International AIDS Vaccine Initiative

A vaccine against AIDS – that is the ultimate panacea on the arduous journey to end AIDS.

The International AIDS Vaccine Initiative (IAVI) is a non-profit, scientific research organization with the mission of translating scientific discoveries into globally affordable and accessible public health solutions to some of the worst existing and emerging global health challenges, including HIV, tuberculosis (TB), and COVID-19.

In 2022 IAVI had more than 100 scientific, industry and government partnerships across the world. Through partnerships with research institutions and communities in some of the countries most affected by HIV, TB, and now COVID-19, IAVI supports the development of local scientific infrastructure, capacity, and leadership.

Long-term, sustainable local partnerships ensure that scientific and community capacity building remain integral to the research process and allows the most vulnerable and at-risk populations, such as adolescent girls and young women, to be included in and benefit from the research.

Still an urgent need for HIV vacccines

HIV vaccines are still urgently needed to help end HIV/AIDS – many populations, including adolescent girls and young women, female sex workers, and men who have sex with men, remain at high risk of HIV infection due to lack of or limited access to and uptake of prevention services.

A full range of social, economic, gender and legal-related issues, amongst others, fuel these inequalities, a situation only exacerbated by the COVID-19 pandemic.  Developing and ensuring global access to HIV vaccines to all those at risk will be essential to end the HIV/AIDS global epidemic.

?

HIV Vaccines
There are numerous scientific challenges to developing an HIV vaccine.

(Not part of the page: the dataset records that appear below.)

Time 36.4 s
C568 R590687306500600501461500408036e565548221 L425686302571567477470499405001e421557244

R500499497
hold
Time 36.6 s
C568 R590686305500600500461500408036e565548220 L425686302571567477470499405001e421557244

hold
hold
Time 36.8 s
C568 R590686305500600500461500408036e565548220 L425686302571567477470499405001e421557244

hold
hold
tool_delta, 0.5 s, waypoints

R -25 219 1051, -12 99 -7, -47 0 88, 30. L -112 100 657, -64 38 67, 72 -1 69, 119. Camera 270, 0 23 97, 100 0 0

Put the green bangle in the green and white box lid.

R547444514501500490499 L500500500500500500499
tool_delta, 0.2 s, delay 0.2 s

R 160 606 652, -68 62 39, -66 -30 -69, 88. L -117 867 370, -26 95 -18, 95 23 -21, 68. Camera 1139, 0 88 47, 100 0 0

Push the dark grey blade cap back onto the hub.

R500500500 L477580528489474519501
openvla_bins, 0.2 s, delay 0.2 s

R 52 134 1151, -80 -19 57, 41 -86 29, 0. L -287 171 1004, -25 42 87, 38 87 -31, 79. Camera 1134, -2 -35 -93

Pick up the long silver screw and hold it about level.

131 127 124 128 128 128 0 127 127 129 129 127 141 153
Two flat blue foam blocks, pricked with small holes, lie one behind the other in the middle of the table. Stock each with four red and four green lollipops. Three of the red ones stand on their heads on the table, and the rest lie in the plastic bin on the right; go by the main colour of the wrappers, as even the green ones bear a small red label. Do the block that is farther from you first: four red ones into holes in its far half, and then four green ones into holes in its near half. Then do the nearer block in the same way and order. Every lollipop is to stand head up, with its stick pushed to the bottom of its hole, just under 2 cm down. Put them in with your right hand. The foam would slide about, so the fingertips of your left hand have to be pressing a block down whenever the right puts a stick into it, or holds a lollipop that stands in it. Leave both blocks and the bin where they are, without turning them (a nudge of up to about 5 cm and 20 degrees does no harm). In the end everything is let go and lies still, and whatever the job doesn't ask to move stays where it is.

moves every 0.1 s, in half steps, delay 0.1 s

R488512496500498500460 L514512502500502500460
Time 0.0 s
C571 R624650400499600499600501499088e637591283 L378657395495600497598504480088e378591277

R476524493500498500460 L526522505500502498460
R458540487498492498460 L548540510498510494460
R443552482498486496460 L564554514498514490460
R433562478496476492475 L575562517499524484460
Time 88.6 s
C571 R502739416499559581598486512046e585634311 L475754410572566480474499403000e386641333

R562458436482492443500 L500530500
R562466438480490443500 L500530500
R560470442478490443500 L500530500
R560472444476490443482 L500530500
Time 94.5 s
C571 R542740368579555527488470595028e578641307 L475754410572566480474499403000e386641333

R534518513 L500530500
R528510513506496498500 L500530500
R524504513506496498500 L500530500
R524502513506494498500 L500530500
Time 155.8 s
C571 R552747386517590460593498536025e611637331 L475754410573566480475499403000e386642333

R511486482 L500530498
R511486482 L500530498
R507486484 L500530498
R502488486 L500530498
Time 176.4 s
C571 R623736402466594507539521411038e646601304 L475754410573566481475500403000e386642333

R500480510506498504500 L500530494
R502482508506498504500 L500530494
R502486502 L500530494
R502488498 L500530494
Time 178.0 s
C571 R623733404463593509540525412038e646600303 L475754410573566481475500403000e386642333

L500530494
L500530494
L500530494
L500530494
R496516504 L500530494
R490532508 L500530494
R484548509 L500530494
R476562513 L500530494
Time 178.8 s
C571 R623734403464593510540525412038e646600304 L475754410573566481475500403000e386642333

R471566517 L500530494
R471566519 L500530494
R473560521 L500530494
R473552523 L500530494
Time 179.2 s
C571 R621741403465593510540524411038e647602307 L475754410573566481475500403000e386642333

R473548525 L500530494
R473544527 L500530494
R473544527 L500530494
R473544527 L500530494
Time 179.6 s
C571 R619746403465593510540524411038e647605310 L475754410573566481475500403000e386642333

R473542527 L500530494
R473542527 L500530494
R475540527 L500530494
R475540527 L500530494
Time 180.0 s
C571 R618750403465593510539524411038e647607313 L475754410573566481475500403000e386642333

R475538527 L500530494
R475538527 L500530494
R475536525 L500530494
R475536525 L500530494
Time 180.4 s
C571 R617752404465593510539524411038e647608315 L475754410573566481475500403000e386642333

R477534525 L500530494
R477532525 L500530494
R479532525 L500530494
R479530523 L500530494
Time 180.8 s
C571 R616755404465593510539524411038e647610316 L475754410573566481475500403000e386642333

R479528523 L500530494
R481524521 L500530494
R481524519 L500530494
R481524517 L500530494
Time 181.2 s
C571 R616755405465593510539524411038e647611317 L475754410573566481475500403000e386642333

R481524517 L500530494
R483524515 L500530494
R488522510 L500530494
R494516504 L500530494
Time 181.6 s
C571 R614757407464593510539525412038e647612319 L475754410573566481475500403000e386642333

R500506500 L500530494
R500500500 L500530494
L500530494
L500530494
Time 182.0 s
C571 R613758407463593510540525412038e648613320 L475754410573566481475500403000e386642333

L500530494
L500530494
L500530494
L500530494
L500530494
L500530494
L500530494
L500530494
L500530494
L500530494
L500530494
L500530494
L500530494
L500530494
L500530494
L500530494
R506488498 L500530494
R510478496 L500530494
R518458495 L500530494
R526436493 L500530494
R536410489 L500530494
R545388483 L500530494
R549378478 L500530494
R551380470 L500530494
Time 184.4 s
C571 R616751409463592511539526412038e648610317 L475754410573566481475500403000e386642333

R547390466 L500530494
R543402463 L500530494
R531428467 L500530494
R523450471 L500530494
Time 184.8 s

The unprecedented genetic variability of the virus, its ability to quickly establish a persistent lifelong infection, and the fact that not a single person has cleared HIV on their own are just some of the obstacles researchers face in trying to understand how to induce protective immunity against the virus.

Given the complexity of combating HIV, traditional approaches to vaccine development that led to many of the licensed vaccines in use today are either impractical, or have so far failed to result in effective vaccines.

(Source: IAVI – HIV Vaccines)

IAVI and Denmark

IAVI is a long-standing partner of The Danish Ministry of Foreign Affairs in its commitment to ending HIV/AIDS and promoting Sexual and Reproductive Health Rights – and as such a key actor in Denmark’s efforts to achieve the 2030 Sustainable Development Agenda.

Denmark has supported IAVI since 2001 with a total contribution of 142.5 million DKK (in 2021). Jointly with the support of other governments in and outside Europe, and philanthropic funders such as the Bill & Melinda Gates Foundation, the Danish contribution has (by 2021) allowed IAVI and partners to:
– evaluate 29 vaccine candidates in clinical trials
– discover and develop an entirely novel HIV prevention approach based on antibodies
– develop 12 state-of the-art labs and clinics in Sub-Saharan Africa and India
– train almost a thousand researchers and health and community workers to support HIV prevention research
– link more than 800,000 people to HIV counselling and testing services and other healthcare services.

AIDS-Fondet collaborates with IAVI because we too believe that a vaccine against AIDS is the ultimate weapon in the fight against HIV.